Black Book Research's Europe Cybersecurity in Healthcare 2026 finds only 13% of providers have tested kill-switches for critical vendors and AI platforms as NIS2, GDPR and the EU AI Act raise the stakes.
LONDON, UK / ACCESS Newswire / December 8, 2025 / Against a backdrop of fresh ransomware and outage concerns across Europe, Black Book Research today announced the release of Europe Cybersecurity in Healthcare 2026: Upstream Vendor, AI, and National Platform Risk under NIS2, GDPR, and the EU AI Act, an industry report designed as a practical "how-to" guide for European boards, ministries, CISOs, and hospital clinical leaders.

Based on comprehensive polls of 561 executives, CISOs, and health-IT leaders across 18 European countries, the report finds that upstream cyber risk has become the defining resilience challenge for European healthcare - particularly where hospitals depend on national EHRs, ePrescription hubs, imaging exchanges, data spaces, and AI platforms that serve whole regions at once. When a shared vendor, cloud, or AI service is compromised, multiple organisations now feel the impact within the same hour.
Europe's upstream challenge
The study confirms that European healthcare operates in a uniquely high-risk environment: public and highly integrated health systems, a dense regulatory "triangle" of NIS2, GDPR and the EU AI Act, and care that routinely crosses national borders. For European providers, this turns vendors, clouds, and AI platforms into Tier-1 critical infrastructure, not optional add-ons.
Key polling highlights include:
Kill-switches remain rare. Only 13% of organisations report a tested, cross-domain kill-switch for their highest-impact vendors and AI platforms, despite growing dependence on national and cloud platforms. A further 51% have written policies or diagrams but have never rehearsed them end-to-end; 36% have no formal kill-switch at all.
Revoking access still takes too long. Asked how long it would realistically take to cut off a compromised vendor across identity, network, and integrations, respondents report a median time-to-revoke of around 10 hours, with a long tail stretching beyond 30 hours. Fewer than one-third believe they can fully isolate a Tier-1 vendor or AI platform within 90 minutes - well beyond the "sub-hour" targets many cyber leaders now view as necessary for patient safety and NIS2 resilience.
Regulation is ahead of operations. While 74% say NIS2 has raised board-level attention to cyber and supply-chain risk, only 26% have tested isolation runbooks for their top 10 suppliers, and just 19% regularly present time-to-revoke or kill-switch coverage as metrics to their boards or ministries. Control planes and playbooks have not yet caught up with regulatory expectations.
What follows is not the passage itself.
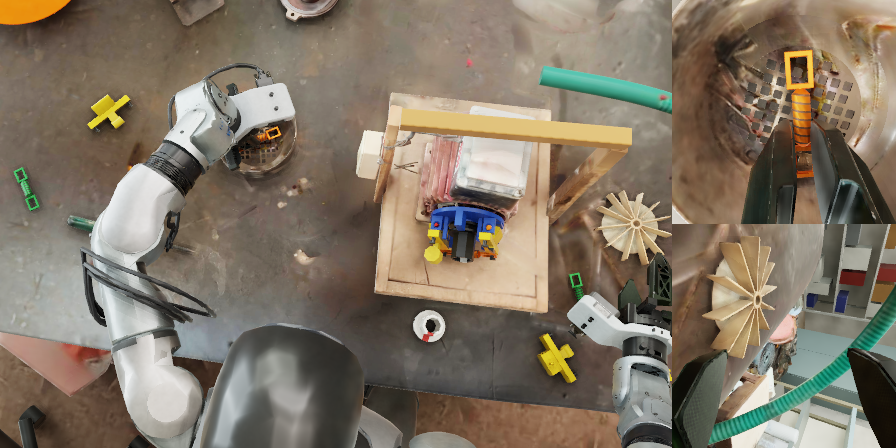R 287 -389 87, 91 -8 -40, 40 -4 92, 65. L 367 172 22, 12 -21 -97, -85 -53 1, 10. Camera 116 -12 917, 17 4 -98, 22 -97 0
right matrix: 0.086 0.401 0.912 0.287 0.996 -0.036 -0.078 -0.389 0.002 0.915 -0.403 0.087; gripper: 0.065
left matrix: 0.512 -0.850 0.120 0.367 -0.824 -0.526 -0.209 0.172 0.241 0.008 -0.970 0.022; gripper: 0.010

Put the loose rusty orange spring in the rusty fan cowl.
AI is inside clinical workflows but not governed as Tier-1 risk. Seventy-one percent of organisations already use AI in documentation, imaging, decision support or other care workflows, and 49% use AI in revenue and coding - yet only 23% automatically classify production AI vendors and their underlying model/API hosts as Tier-1 critical suppliers. Fewer than one in five have run an AI-specific incident tabletop, leaving AI attack paths and model/API dependencies under-tested.
Identity remains the structural gap. Human identities are generally well covered by MFA and SSO, but non-human accounts, connectors, tokens and keys for vendors, national platforms, and AI tools are poorly inventoried. Many leaders admit they could not quickly produce a complete list of all accounts and tokens a given vendor uses inside their environment - a visibility gap that directly extends time-to-revoke and enlarges the blast radius of upstream incidents.
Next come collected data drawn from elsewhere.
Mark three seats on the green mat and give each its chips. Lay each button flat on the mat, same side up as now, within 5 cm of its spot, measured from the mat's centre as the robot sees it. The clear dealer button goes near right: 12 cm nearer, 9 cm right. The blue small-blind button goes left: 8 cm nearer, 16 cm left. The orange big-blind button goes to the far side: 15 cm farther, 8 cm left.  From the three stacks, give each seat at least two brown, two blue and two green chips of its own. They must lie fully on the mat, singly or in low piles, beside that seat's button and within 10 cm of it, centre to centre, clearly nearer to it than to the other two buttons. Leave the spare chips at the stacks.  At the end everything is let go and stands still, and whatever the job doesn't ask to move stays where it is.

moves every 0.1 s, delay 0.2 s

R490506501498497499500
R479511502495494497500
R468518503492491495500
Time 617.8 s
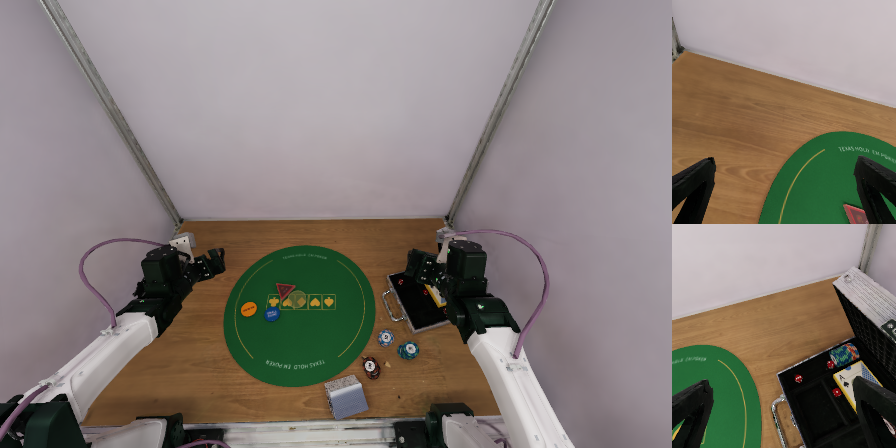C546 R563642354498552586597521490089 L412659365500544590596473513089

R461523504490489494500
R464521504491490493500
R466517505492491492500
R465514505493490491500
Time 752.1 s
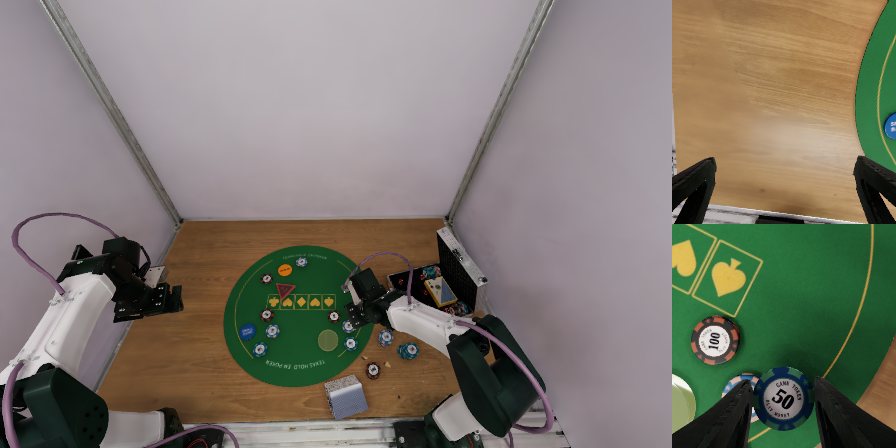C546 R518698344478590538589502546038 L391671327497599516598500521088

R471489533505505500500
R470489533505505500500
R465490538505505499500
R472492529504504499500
A distinctly European risk profile and where it is worst
The report's executive summary and European context chapters highlight how national platforms and cross-border data flows reshape the blast radius of cyber incidents in Europe. A compromise at a shared EHR, ePrescription hub, imaging exchange or AI platform can impact hundreds of hospitals simultaneously, including smaller and rural facilities, and draw immediate scrutiny from regulators, parliaments and the public.
The research also surfaces marked regional differences:
Northern markets such as Denmark and the Netherlands tend to lead on identity-first architectures, central SOCs and shared services yet still report significant gaps in tested kill-switches and end-to-end revocation drills.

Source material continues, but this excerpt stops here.